Things that were not possible several years ago have now become the reality, and this is because of the evolution of modern technologies. Everything we buy whether food or dress or any kind of service, we often prefer online payments. Cash payments are becoming a relic of the past. Along with wireless payments like Google or Apple pay, cryptocurrency is broadly used, especially Bitcoin.
The main advantage of cryptocurrency is that it does not rely on banks for verifying transactions rather it relies on blockchain technology. Crypto means using encryption to secure the transactional data and ensure the validity of the transaction. This is the reason why it is difficult to hack because they are encrypted and there is no place for storing data.
But we can’t say that cryptocurrency is completely hack proof because the money is stored in digital wallets that are a much easier target than blockchain technology. So if you think about investing in cryptocurrencies you must know about personal data protection.
Here we go with the factors that lead to mass cryptocurrency hacks.
The most effective way to steal cryptocurrency is by making people give away their access to the hackers themselves. In this method what hackers do is that they use a forgery of legitimate websites which look almost the same as the authentic ones. People who just want to exchange cryptocurrency, fall under this trap. In some cases, to increase the effect, potential hack emails which look like authentic confirmation mails are delivered to the targets. This mail contains the links to the forgery website where the potential targets need to enter their credentials.
Compromising SMS verification
People who are involved in operations with cryptocurrencies are usually attacked through this process. In this process, the main aim is to block the SMS verification message which contains the two-factor authentication on mobile phones. These can be done through different techniques such as cloning the SIM-Card, wiretapping, or voice phishing to ensure malicious transactions “recover” access to the crypto wallet.
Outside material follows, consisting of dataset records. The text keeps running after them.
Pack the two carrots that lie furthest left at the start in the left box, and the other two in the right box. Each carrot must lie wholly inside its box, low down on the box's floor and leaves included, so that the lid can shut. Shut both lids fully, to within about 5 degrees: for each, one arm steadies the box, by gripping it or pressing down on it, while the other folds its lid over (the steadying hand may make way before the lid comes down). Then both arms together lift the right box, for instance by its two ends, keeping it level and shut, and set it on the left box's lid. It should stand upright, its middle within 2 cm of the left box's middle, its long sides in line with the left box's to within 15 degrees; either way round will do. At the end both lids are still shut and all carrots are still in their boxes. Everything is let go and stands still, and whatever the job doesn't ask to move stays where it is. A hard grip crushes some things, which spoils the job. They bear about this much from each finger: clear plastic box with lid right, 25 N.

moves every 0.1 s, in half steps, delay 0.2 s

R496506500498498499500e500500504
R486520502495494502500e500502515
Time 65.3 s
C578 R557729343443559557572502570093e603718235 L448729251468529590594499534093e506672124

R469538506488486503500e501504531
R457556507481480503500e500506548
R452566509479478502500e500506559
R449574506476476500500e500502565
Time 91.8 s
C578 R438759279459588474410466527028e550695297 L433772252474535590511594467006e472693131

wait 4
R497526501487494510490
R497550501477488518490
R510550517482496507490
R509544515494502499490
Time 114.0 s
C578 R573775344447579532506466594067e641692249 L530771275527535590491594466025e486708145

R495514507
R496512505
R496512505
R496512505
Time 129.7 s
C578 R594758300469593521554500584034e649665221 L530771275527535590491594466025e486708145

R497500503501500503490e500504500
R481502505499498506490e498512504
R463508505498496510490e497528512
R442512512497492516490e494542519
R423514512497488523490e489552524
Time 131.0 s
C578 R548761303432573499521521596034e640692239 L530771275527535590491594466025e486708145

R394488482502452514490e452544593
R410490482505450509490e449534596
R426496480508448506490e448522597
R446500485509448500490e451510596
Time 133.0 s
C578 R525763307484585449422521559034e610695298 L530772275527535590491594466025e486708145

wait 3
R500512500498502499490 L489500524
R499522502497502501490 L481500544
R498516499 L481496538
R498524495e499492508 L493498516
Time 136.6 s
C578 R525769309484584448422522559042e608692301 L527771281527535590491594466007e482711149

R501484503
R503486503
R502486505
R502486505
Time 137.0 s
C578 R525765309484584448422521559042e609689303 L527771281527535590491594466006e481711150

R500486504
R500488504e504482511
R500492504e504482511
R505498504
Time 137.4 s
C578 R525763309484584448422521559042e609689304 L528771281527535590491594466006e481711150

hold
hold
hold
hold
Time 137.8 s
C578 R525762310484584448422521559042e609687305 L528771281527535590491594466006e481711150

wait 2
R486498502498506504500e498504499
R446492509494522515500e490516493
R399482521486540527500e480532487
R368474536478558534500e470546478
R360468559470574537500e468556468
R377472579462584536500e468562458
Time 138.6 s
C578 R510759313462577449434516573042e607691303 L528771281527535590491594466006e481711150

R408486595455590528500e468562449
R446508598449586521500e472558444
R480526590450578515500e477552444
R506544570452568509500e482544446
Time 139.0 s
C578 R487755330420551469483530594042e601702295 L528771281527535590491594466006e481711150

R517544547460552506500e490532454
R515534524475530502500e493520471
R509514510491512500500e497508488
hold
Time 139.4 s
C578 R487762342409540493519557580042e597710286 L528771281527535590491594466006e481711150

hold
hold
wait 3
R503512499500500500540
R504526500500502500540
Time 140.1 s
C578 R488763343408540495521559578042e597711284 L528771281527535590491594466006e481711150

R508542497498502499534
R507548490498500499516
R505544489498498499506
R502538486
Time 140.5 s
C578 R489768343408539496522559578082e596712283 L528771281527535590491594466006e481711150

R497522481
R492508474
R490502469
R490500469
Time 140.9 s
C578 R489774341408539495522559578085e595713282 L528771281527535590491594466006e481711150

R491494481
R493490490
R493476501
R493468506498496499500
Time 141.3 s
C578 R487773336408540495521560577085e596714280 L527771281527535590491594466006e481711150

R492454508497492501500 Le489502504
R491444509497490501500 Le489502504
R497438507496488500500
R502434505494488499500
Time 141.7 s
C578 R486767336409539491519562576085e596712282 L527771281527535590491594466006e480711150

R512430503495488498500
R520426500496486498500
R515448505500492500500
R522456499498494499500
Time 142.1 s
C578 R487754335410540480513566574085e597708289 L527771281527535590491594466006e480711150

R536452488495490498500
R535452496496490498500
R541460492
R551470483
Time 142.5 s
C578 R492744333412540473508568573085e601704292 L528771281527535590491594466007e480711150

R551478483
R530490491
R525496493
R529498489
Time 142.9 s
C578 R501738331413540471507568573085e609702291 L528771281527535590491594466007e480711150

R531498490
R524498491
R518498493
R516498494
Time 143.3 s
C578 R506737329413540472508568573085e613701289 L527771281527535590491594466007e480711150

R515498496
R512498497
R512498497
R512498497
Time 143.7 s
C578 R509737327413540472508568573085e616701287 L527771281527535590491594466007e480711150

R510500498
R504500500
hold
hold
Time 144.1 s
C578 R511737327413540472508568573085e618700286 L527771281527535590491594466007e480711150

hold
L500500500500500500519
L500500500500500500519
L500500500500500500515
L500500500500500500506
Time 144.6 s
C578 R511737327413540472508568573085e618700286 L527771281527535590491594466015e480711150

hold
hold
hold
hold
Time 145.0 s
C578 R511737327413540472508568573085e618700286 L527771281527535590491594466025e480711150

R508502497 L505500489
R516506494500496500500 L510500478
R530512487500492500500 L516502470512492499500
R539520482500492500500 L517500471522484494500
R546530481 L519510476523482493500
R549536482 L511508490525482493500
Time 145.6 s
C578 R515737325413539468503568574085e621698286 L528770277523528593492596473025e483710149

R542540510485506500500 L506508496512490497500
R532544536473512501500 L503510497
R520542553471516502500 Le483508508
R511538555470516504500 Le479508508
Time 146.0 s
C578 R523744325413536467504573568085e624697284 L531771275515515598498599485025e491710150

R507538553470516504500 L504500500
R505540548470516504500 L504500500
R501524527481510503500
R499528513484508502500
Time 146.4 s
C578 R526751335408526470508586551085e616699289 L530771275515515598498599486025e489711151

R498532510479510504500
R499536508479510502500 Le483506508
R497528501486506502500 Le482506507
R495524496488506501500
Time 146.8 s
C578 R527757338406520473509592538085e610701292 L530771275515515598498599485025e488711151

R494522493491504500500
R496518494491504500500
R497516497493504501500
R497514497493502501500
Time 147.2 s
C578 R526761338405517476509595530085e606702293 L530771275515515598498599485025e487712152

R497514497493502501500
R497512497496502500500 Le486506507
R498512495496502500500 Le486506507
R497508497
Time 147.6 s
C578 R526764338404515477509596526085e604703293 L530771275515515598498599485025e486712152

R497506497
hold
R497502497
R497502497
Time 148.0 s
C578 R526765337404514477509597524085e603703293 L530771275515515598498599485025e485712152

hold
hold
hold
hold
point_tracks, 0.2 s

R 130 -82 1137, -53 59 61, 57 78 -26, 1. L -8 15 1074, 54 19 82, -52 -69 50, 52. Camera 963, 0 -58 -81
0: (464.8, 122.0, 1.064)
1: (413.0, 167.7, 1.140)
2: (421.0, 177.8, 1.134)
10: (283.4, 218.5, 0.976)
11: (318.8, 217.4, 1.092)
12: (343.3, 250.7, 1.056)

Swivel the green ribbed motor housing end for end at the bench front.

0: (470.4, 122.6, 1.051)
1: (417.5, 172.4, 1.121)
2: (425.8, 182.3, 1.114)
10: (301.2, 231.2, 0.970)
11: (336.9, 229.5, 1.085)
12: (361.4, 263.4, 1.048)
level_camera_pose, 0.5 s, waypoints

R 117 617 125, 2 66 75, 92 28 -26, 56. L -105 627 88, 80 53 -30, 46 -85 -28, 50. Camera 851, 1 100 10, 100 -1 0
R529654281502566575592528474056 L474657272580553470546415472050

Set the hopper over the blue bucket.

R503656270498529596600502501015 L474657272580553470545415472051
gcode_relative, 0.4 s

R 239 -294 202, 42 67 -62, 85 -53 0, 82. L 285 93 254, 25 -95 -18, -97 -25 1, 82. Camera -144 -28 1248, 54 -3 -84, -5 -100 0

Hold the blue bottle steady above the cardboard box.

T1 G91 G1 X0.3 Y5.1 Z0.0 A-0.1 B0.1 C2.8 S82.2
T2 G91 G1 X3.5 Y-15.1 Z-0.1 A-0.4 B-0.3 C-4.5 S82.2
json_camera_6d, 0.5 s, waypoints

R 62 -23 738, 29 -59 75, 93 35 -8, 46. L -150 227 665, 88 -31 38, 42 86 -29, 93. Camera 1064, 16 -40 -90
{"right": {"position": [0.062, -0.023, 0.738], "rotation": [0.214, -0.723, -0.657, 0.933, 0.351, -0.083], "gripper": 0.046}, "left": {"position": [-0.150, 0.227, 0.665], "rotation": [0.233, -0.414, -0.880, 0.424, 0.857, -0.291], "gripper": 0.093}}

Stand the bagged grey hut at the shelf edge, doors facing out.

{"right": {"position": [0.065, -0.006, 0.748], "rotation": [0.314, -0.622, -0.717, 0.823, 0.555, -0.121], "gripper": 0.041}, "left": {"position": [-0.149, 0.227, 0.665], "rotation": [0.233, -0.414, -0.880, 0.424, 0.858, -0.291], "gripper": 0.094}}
When it comes to cryptocurrency hacks, malware attacks are still the primary hacking techniques. In this process, the device is infected with keyloggers to steal passwords and PINs. When the user enters the password they are either redirected to malicious websites that sometimes are not even observable in a browser and in this way the sensitive details are stolen.
Not all crypto trading mobile platforms are secure because of the poor architecture and security backdoors, thus are vulnerable to most cyberattacks like man-in-the-middle, or data breaches as API keys, and client’s sensitive credentials are stored in the unencrypted databases. There may be different aims for hacking mobile applications, starting from brute-force attacks to predicting the PINs or performing unauthorized actions on your behalf exploiting the market positions by building the demand or dropping the positions for some cryptocurrencies. Stealing secret keys
For any financial transactions with crypto, users need a pair of keys, public and private. The private one is only for the user which is used as a digital signature and the public key is to confirm the private key. The private key is saved in the crypto wallet, and if a user loses the private key, he can no longer use his assets. And if someone gets this private key, they can easily transfer all the funds into their wallets.
Another factor that is concerning authorities is the increased use of privacy coins. These are cryptocurrencies like Monero that provide more oddity than mainstream coins like Bitcoin. In some blackmail cases, hackers are now asking victims to pay using these coins in exchange for a discount.